Where he wants the Church to go, he expressed: “You have chosen me to be the successor of Peter and to walk alongside you, as a united Church, always seeking peace, justice, always trying to work as men and women faithful to Jesus Christ, without fear, to proclaim the Gospel, to be missionaries. We must seek together how to be a missionary Church, a Church that builds bridges, dialogue, always open to welcoming, like this square with open arms, everyone, all those who need our charity, our presence, dialogue, and love. We want to be a synodal Church, a Church that journeys, a Church that always seeks peace, that always seeks charity, that always seeks to be close, especially to those who suffer.
God, in calling me to succeed the first of the Apostles, entrusts this treasure to me, so that, with his help, I may be its faithful steward for the entire Mystical Body of the Church; so that this may increasingly be the city set on a hill, an ark of salvation that navigates the tides of history, a beacon that lights up the nights of the world. And this not so much thanks to the magnificence of its structures and the grandeur of its buildings—like the monuments in which we find ourselves—but rather to the holiness of its members, of that people chosen to proclaim the wonderful deeds of him who called them out of darkness into his marvelous light” (1 Pet 2:9).

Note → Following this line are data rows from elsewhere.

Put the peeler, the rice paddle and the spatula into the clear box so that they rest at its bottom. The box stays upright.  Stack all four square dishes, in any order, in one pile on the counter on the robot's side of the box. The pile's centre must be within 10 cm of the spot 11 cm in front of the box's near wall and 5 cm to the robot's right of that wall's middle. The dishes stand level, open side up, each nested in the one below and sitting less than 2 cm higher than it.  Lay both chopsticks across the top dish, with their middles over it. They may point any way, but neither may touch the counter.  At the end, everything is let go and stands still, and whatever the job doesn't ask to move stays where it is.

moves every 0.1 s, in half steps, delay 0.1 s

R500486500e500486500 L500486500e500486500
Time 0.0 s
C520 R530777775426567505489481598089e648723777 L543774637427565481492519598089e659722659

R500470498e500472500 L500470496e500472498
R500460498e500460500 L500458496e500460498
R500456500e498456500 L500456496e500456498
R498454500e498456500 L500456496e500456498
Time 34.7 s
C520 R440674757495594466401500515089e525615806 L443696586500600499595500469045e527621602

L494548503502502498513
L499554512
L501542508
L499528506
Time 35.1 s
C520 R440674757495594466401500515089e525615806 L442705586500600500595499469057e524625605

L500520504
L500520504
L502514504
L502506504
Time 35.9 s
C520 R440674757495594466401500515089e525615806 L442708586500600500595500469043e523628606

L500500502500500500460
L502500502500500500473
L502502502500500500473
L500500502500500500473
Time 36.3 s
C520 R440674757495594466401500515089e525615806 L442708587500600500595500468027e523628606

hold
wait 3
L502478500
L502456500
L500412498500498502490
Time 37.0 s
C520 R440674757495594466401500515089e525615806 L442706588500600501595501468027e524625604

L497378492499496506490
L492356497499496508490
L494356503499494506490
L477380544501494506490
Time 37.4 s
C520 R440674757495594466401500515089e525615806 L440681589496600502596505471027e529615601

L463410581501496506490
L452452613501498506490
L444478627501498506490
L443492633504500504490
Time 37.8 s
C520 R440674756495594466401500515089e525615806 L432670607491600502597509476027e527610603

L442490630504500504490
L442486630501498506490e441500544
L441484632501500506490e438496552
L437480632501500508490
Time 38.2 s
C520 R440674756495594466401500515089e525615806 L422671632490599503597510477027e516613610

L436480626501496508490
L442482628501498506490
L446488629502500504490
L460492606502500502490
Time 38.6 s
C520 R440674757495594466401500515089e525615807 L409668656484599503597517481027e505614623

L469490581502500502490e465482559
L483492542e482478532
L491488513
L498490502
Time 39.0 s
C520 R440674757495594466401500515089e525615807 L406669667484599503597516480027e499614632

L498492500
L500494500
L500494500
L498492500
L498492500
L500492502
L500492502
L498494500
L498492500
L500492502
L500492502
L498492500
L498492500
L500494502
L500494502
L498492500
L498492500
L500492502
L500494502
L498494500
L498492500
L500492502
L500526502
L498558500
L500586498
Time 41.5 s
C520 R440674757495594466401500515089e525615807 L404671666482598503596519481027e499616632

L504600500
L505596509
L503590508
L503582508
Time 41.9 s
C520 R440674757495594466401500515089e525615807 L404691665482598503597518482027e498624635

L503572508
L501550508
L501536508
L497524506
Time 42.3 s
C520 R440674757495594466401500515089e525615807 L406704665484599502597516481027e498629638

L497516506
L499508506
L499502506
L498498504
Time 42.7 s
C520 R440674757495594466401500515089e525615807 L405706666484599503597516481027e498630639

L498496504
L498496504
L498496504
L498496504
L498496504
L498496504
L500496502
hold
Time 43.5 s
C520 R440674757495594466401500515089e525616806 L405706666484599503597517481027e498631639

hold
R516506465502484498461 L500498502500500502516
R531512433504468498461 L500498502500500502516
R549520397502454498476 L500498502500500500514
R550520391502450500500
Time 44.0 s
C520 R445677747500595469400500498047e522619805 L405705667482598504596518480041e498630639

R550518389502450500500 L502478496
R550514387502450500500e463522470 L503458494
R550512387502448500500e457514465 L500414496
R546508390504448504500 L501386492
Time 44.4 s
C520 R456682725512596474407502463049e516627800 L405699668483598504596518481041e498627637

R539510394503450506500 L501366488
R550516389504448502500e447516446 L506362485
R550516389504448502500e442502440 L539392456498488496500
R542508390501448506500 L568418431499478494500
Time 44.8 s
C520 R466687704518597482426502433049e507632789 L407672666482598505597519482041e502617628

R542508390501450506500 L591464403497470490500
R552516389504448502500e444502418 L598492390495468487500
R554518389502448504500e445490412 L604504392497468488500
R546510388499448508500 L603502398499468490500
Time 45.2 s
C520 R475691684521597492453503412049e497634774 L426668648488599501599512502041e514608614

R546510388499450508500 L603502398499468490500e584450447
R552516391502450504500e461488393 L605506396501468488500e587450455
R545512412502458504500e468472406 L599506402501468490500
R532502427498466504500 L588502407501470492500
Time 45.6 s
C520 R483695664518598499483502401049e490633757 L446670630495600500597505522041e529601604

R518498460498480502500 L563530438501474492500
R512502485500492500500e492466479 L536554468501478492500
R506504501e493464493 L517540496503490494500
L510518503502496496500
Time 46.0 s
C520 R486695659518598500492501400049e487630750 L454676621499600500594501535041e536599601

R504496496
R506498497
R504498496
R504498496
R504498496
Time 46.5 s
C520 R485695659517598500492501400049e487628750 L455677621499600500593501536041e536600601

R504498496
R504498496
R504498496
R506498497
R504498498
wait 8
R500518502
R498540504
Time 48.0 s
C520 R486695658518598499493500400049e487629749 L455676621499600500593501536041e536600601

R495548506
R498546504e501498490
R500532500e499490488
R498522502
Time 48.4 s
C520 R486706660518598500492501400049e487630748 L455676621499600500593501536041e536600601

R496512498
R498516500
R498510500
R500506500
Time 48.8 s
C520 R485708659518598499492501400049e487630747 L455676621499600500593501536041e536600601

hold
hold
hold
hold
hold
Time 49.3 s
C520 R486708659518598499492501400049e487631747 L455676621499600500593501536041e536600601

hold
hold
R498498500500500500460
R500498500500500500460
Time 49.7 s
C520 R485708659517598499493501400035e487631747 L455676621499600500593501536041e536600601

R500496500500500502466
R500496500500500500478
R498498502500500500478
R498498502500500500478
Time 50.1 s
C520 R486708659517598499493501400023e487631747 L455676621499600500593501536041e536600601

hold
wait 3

Regarding the Church’s service to the world, he began by saying: “Peace be with you! This is the first greeting of the Risen Christ, the Good Shepherd who gave his life for the flock of God. I, too, would like this greeting of peace to enter your hearts, to reach your families, all people, wherever they may be, all nations, the whole earth. Peace be with you! This is the peace of the Risen Christ, a peace that is unarmed and disarming, humble and persevering. It comes from God, God who loves us all unconditionally. God loves us, God loves you all, and evil will not prevail! We are all in God’s hands. Therefore, without fear, hand in hand with God and with one another, let us move forward. Help us too, and help one another to build bridges, with dialogue, with encounter, uniting all of us to be one people always at peace.”
ACTIONS
Let us keep our minds and hearts open to discover where God is leading us, now through Pope Leo XIV. Let us not only be curious about what he says or does, but let us strive to follow his proposals and directions.